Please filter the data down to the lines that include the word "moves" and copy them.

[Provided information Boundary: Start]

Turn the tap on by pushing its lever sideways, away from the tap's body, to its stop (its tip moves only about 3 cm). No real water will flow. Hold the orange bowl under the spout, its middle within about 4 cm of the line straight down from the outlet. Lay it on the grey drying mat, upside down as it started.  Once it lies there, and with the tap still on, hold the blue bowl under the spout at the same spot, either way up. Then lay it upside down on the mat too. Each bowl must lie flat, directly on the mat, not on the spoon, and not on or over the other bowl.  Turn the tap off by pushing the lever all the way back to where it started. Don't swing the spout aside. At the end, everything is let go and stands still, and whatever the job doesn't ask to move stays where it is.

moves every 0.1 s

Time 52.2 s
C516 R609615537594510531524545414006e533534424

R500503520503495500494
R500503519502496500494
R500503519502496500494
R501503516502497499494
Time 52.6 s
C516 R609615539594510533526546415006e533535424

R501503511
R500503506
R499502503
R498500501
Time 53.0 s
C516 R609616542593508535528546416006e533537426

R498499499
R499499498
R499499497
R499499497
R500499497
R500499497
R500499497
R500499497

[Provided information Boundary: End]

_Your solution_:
Turn the tap on by pushing its lever sideways, away from the tap's body, to its stop (its tip moves only about 3 cm). No real water will flow. Hold the orange bowl under the spout, its middle within about 4 cm of the line straight down from the outlet. Lay it on the grey drying mat, upside down as it started.  Once it lies there, and with the tap still on, hold the blue bowl under the spout at the same spot, either way up. Then lay it upside down on the mat too. Each bowl must lie flat, directly on the mat, not on the spoon, and not on or over the other bowl.  Turn the tap off by pushing the lever all the way back to where it started. Don't swing the spout aside. At the end, everything is let go and stands still, and whatever the job doesn't ask to move stays where it is.
moves every 0.1 s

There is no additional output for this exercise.